It might not fail to you. But once hard disks starts to fail badly, it usually becomes very unreliable. The most important thing is that once the data reach the bad sectors, the data will be at risk also. So its better to be on the safe side and backup all the data and replace the drive.
The disk has no more bad sectors
and the count on any of the errors has not increased.
I have spent countless hours in the past trying to save drives. HD regenerator, Spinrite, defrag programs. Only to have them fail after temporarily breathing life back in. Not one lasted more then a couple weeks. So now I just buy a new. Much easier and less time consuming. A soon as I start getting errors I secure wipe it, sell it and replace
I've been using it daily for the past 3 months and it's still working fine. I won't be using it for any system critical applications. It's basically a spare media drive where i store and seed torrents and a place to keep various backups.
Throwing old hardware away, without even trying to fix it or find a use just seems very wasteful to me.
With HDDs it all depends on the kind of problem you have with your disk, for example if you were to suffer a head crash, then there wouldn't be much you could do to repair the disk, although if the heads weren't damaged you could partition around the damaged area.

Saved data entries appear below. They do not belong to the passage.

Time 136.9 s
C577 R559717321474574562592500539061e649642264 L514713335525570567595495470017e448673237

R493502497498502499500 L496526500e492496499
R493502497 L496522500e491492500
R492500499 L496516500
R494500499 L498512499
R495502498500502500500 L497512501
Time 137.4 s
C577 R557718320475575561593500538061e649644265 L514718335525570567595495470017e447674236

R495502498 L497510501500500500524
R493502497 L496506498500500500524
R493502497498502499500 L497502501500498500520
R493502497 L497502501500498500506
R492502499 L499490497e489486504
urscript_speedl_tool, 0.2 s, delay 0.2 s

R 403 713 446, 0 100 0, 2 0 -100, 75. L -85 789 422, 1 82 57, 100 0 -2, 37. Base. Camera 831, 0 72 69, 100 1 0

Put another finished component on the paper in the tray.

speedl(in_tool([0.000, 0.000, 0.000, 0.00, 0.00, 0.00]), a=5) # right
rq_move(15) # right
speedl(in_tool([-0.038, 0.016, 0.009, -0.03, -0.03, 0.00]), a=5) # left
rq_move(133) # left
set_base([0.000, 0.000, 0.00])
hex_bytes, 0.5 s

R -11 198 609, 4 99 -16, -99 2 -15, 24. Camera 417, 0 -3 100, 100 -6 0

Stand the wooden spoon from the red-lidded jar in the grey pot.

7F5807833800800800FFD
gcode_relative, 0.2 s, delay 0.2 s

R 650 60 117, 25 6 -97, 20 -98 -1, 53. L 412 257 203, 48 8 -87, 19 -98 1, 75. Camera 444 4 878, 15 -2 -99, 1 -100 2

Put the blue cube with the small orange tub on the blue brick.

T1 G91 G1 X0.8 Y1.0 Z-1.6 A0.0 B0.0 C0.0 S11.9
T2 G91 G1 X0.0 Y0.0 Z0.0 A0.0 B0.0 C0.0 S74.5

The disk that i showed failed due to power-cuts. It would be in the middle of writing a sector and suffer from a power outage. I have a UPS now, so that won;t be a problem any more. The damage has been repaired as far as i can tell. At the moment, it just seems to be the S.M.A.R.T that is knackered, I get normal values when first opening a SMART monitor (most of the time), then leaving it on until it refreshes causes a huge amount of SMART errors.
Not all disks are irreparable once errors occur.